Biraz Şükran Günü hindisi hakkında konuşun
MISSOULA – Şükran Günü kutlamaları kapsamında ülke çapındaki aileler hindi yemeğinin tadını çıkarıyor. Peki bu geleneğin odak noktasının ne olduğunu gerçekten ne kadar iyi biliyorsunuz?

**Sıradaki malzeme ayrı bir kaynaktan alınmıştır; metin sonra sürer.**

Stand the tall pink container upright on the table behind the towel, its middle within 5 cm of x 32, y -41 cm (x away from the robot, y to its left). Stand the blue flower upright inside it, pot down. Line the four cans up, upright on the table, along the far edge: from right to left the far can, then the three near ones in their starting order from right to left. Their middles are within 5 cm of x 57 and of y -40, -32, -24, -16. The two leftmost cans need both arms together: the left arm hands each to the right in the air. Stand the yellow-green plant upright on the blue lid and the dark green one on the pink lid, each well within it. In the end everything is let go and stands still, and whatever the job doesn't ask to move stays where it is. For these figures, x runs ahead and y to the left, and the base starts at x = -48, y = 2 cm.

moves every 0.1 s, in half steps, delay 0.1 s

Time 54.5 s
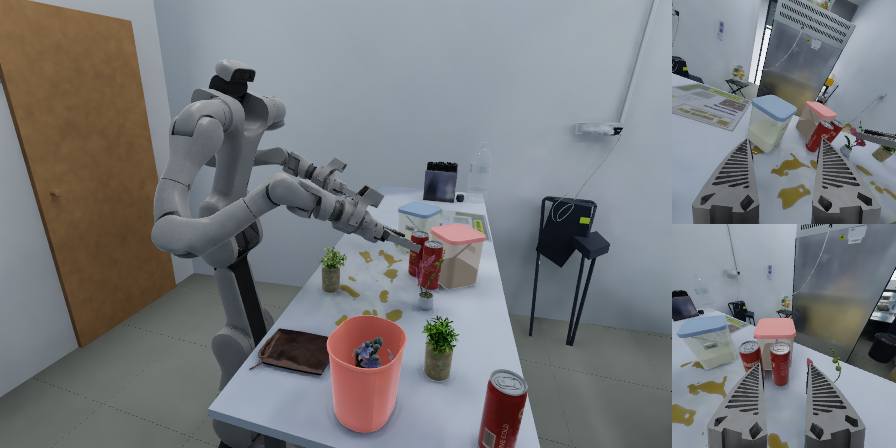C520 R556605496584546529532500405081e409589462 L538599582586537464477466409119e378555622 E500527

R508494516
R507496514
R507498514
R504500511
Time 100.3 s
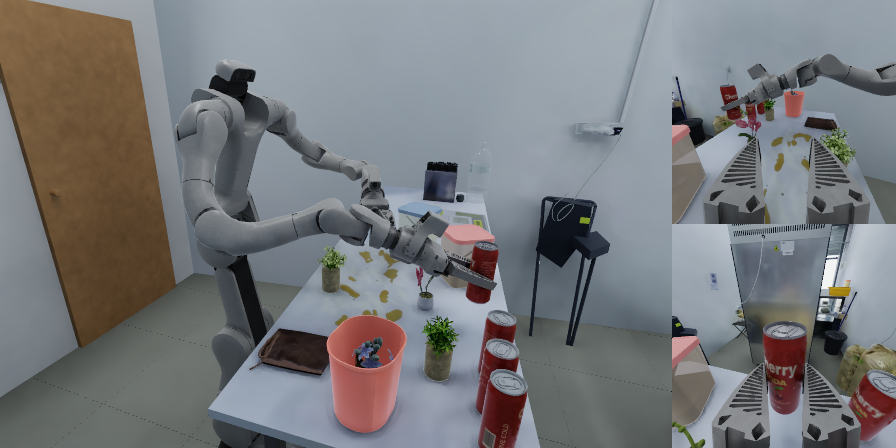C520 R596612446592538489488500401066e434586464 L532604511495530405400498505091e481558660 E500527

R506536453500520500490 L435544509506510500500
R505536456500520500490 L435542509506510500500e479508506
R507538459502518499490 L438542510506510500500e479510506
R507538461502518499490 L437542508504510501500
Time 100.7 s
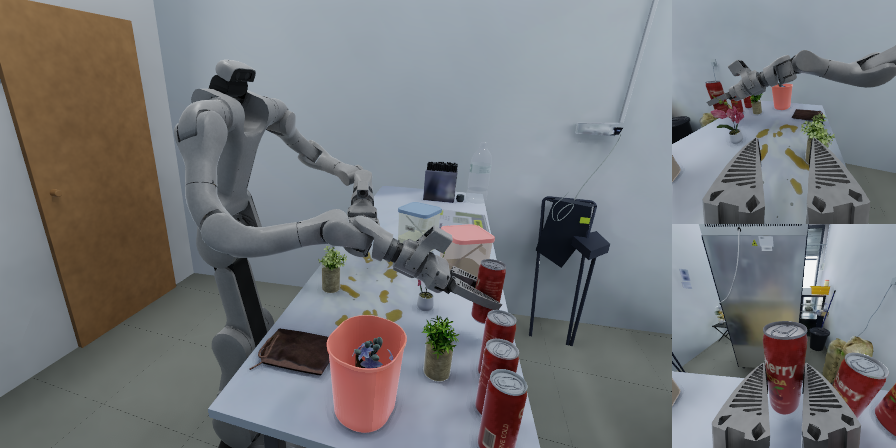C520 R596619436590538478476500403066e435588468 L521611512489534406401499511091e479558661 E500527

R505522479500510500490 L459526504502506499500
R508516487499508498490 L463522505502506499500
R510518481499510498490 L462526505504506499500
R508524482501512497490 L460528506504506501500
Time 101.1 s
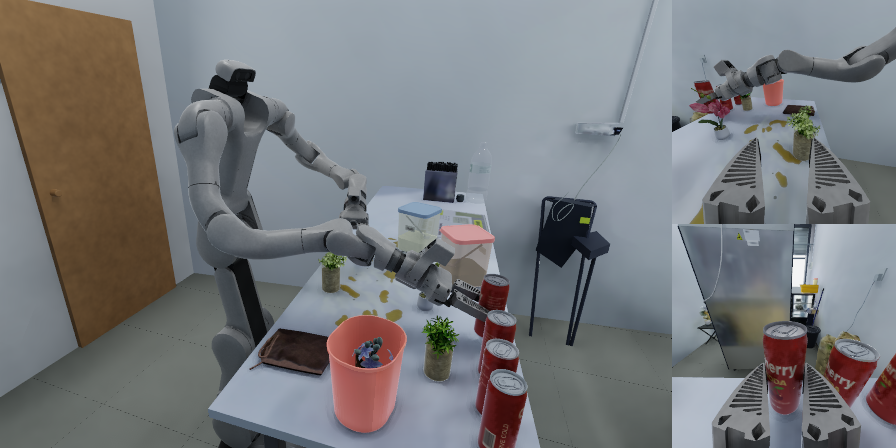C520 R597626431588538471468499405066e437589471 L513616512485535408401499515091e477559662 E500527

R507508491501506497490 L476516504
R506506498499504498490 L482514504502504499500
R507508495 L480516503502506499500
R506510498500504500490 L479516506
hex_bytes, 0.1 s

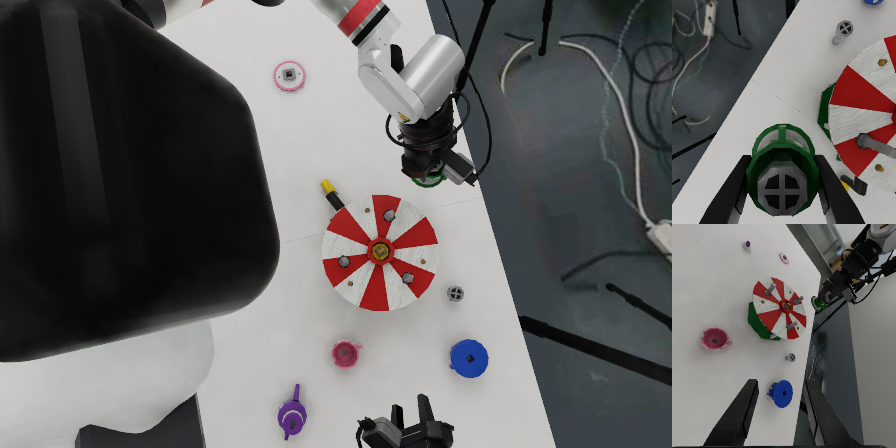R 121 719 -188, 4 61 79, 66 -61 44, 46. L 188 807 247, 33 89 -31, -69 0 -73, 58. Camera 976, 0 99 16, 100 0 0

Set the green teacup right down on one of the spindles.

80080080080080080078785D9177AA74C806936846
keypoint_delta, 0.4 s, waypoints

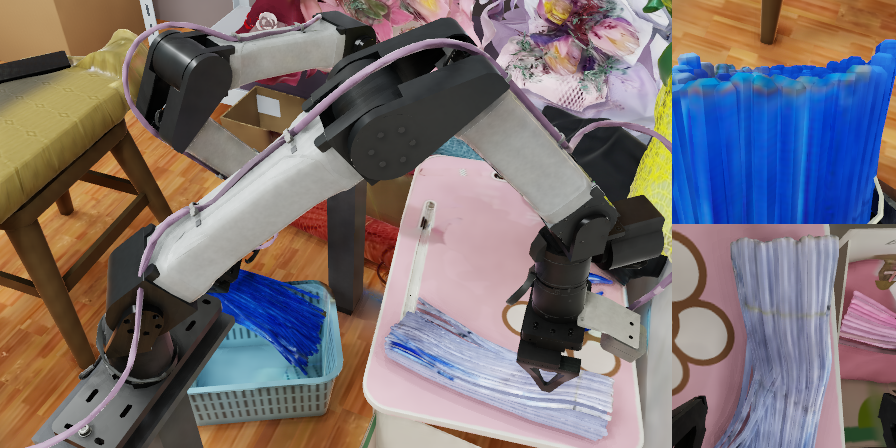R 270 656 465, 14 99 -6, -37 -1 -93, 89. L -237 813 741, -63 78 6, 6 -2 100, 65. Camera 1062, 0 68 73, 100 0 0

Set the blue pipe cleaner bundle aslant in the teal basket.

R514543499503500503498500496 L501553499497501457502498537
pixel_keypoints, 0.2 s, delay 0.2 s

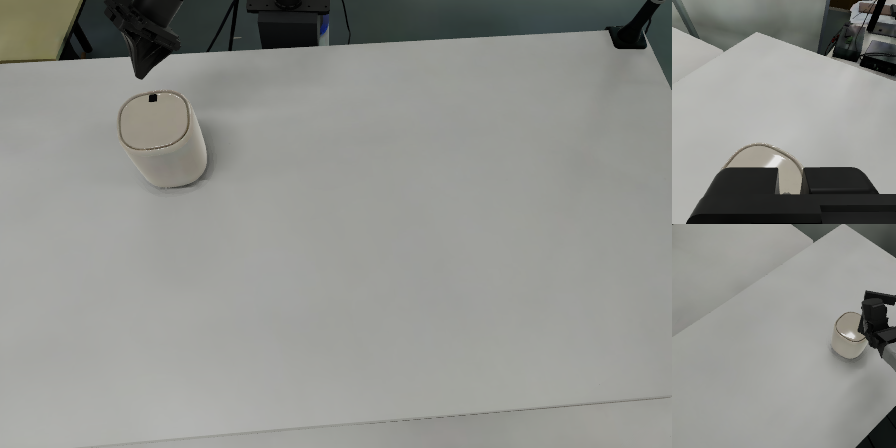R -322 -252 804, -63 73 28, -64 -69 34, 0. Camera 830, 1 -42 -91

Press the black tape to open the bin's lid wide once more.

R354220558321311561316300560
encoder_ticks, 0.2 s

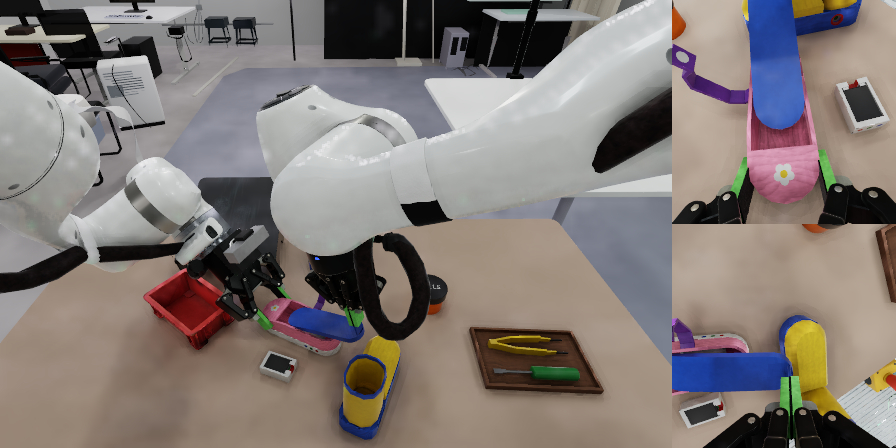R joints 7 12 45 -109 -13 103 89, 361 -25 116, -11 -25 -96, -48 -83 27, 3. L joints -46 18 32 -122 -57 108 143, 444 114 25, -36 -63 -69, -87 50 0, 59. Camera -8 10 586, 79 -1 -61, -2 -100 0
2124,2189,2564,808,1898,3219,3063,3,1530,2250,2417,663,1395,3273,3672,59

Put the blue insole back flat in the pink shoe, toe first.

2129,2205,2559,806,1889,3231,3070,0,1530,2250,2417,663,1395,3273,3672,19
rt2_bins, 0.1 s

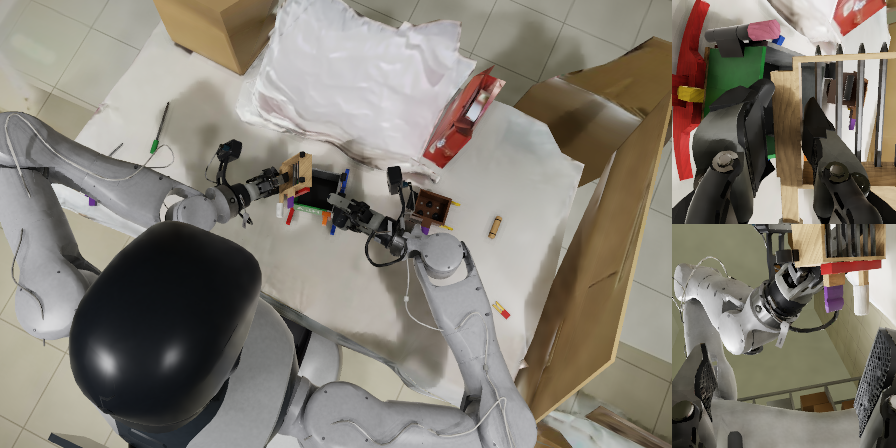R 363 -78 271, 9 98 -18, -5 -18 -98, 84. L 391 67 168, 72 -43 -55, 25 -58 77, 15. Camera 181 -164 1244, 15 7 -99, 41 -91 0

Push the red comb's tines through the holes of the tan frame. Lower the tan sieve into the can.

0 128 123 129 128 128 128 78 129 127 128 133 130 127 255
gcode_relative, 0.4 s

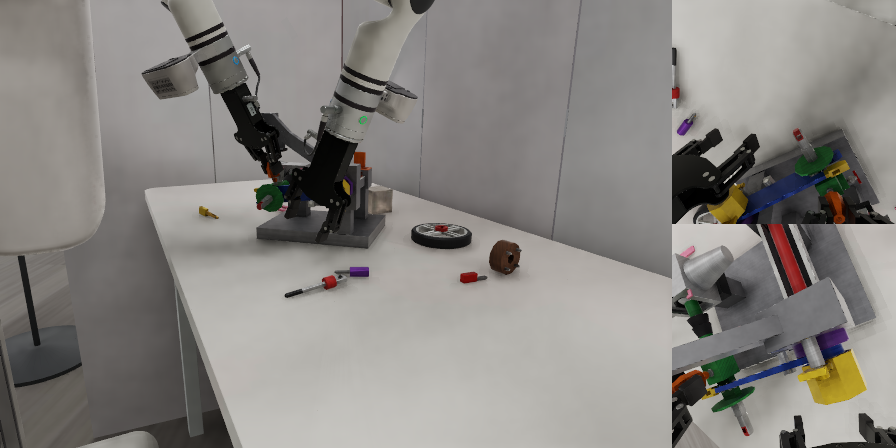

Tatil hindiniz bir Saurischian dinozorudur – evet, bir dinozor. Saurischian, T-rex ve velociraptor ile aynı kategoriye giriyor. Milyonlarca yıldır ortalıktalar.
Hindi dünyanın en büyük beş uçan kuşu arasındadır. Ulusal Vahşi Türkiye Federasyonu’na göre saatte 55 mil hıza kadar uçabilirler, ancak genellikle yerde kalmayı tercih ederler.
Koşan bir hindi saatte 25 mil hıza ulaşabildiği için burada da çok hızlı olabilirler.
Türklerin de muhteşem bir vizyonu var. Gözleri 20/20’nin üç katı kadar geniş görebilir ve yaklaşık 270 derecelik çevresel görüşe sahiptir.
Hindiler çıkardıkları höpürtü sesiyle ünlüdür ancak bu ayırt edici sesi yalnızca erkekler çıkarabilir. Dişi hindiler tavuk gibi vaklayacak, ciyaklayacak ve hatta kedi gibi mırıldayacaktır.
Eğer onları duymuyorsanız ama dışkılarını buluyorsanız, hindinizin cinsiyetini arkalarında bıraktıklarından belirleyebilirsiniz. Erkeklerin dışkıları spiral şeklinde, dişilerin ise J şeklindedir.
Araştırmalar, erkeğin alnındaki o etli şey olan dişinizin uzunluğunun hindinin sağlığıyla bağlantılı olduğunu göstermiştir.
Çalışmalar ayrıca dişi hindilerin uzun snood’lu erkekleri tercih ettiğini ve snood uzunluğunun iki erkek arasındaki bir yarışmanın kazananını tahmin etmek için de kullanılabileceğini buldu.
Yaklaşık 10.000 yıl önce, kılıç dişli kaplanlar ve yünlü mamutların Dünya’da yürüdüğü dönemde yabani hindilerin de ortalıkta dolaştığını hayal etmek zor olabilir.
Ancak Illinois Üniversitesi’ne göre hindiler, 10 milyon yıldan fazla bir süredir burada olduklarından çok daha uzun süredir varlar.
Peki isimlerini nasıl aldılar? Kuzey Amerika’ya özgü bir kuşa, uzak bir ülkenin adının verilmesi garip görünüyor. Aslında isimleri biraz yanlış.
Hindi İngiltere’de popüler hale geldiğinde tadı Türkiye’den ithal edilen beç tavuğuna benziyordu ve bu da kuşa artık tanıdık adını veriyordu.
Benjamin Franklin hiçbir zaman hindinin Amerika’nın sembolü olması gerektiğini önermedi, ancak bir mektubunda hindiyi kel kartaldan “daha saygın bir kuş” olarak övdü.
Şükran Günü’nü hindi ile kutlamak günümüzde bir gelenek olsa da, 1621’de İngiliz sömürgeciler ve Yerli Amerikalılarla birlikte verilen Şükran Günü yemeğinde yalnızca bir hindi yer almış olabilir.
Orijinal yemeğe atıfta bulunan hayatta kalan tek belgeden, geyik, yabani kümes hayvanı ve mısırın kesinlikle menüde olduğunu biliyoruz.
Yabani hindiler 1900’lü yılların başında nesli tükenene kadar avlandı ve yaklaşık 30.000 kişilik bir nüfusa ulaştı.
Ancak Kuzey Amerika’daki restorasyon programları bugün bu rakamı yedi milyona çıkardı.